Pass the product images to the Vertex AI Multimodal Embeddings API to generate multimodal embeddings for each product
Import the embeddings as an additional column to the product table
Create a structured app of Search, specify an embedding config, and import the table
For each query, use the Multimodal Embeddings API to generate an embedding for the query text. Then, issue a query on the search engine with the query and its embedding

This feature is known as custom embeddings in Search structured app (currently in Preview phase). As with option 1, the search engine is out-of-the-box and fully managed, which reduces the cost of integration and operation. The search results will be a combination of keyword search on product attributes and multimodal semantic search on product images.

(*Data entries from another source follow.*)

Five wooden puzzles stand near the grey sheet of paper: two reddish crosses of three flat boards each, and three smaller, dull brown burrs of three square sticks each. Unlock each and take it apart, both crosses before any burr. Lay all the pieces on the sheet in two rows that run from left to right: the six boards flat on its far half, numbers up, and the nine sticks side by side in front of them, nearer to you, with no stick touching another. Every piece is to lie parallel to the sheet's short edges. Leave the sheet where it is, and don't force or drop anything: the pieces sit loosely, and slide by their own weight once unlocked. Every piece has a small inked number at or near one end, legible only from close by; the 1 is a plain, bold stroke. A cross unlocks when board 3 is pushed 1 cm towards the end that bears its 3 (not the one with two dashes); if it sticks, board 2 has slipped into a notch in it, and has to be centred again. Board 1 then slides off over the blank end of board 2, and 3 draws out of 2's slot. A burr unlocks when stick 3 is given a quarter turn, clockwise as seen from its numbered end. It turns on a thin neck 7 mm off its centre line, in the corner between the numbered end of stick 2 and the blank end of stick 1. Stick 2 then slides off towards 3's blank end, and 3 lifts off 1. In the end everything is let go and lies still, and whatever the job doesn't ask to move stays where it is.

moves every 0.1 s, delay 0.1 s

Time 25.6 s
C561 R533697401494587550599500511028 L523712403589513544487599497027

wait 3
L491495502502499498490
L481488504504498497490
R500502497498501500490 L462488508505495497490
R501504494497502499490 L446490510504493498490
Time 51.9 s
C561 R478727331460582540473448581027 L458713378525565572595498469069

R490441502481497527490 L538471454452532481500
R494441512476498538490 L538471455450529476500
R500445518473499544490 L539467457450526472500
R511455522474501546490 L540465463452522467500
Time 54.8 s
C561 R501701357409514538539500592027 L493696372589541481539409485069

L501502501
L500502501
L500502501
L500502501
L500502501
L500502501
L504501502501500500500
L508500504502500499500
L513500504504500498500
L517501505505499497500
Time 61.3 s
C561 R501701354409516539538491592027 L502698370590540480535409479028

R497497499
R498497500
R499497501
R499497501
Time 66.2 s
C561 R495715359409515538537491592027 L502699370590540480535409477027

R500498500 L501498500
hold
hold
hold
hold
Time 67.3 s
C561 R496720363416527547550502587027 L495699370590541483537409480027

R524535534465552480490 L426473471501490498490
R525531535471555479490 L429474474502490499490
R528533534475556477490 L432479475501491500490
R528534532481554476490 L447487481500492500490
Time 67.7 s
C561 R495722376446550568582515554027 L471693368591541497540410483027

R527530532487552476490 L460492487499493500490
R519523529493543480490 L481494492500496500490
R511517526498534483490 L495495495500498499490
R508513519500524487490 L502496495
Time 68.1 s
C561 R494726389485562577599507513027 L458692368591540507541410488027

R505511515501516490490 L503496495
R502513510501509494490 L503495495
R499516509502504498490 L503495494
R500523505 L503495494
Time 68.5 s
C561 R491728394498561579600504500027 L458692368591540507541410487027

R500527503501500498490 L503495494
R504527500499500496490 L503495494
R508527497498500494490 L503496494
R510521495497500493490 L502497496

Option 4: Multimodal Embeddings + Vertex AI Vector Search

If you have a team of machine learning engineers and would like to have full flexibility in designing multimodal search and reusing the embedding for various purposes such as recommendations, then a combination of Vertex AI Multimodal Embeddings and Vertex AI Vector Search is the correct choice. The Mercari image search demo shown earlier was built using this approach.

https://storage.googleapis.com/gweb-cloudblog-publish/images/11._multimodal_demo_architecture_LmhO1W9.max-1700x1700.jpg

Mercari multimodal search demo architecture

Vector Search is a bare-bones vector search engine. It can be used to build your own search or recommendation product from scratch, requiring ML expertise. The search latency is as low as tens of milliseconds in many cases, and also you can specify how the index and its shards are configured to optimize the search quality and latency. Vector Search also supports stream update to add or update each embedding in the index in real-time. This is suitable for cases where you need to add or update the items frequently and reflect it to query results in a few seconds.

Search is a full-fledged search solution that encapsulates a wide variety of functionalities, such as token-based search with keywords, vector search with embeddings, with tokenization, spell correction and synonyms, and sophisticated re-ranking algorithms and personalizations. It is provided as an out-of-the-box, fully-managed service, and is best suited for IT engineers who want to minimize the cost of integration and operation with less ML expertise. As it handles the complex query and index processing under the hood, the latency for query and index update is relatively higher than Vector Search.

Both products are capable of performing LLM-enabled multimodal search. However, it is important to understand the characteristics of each product to make the best choice for your needs.

Get Started with multimodal search

The innovation of LLMs is not limited to text chat use cases. Multimodal search is just as powerful, with the potential to significantly improve business productivity. Let us begin using this technology with Google Cloud tools.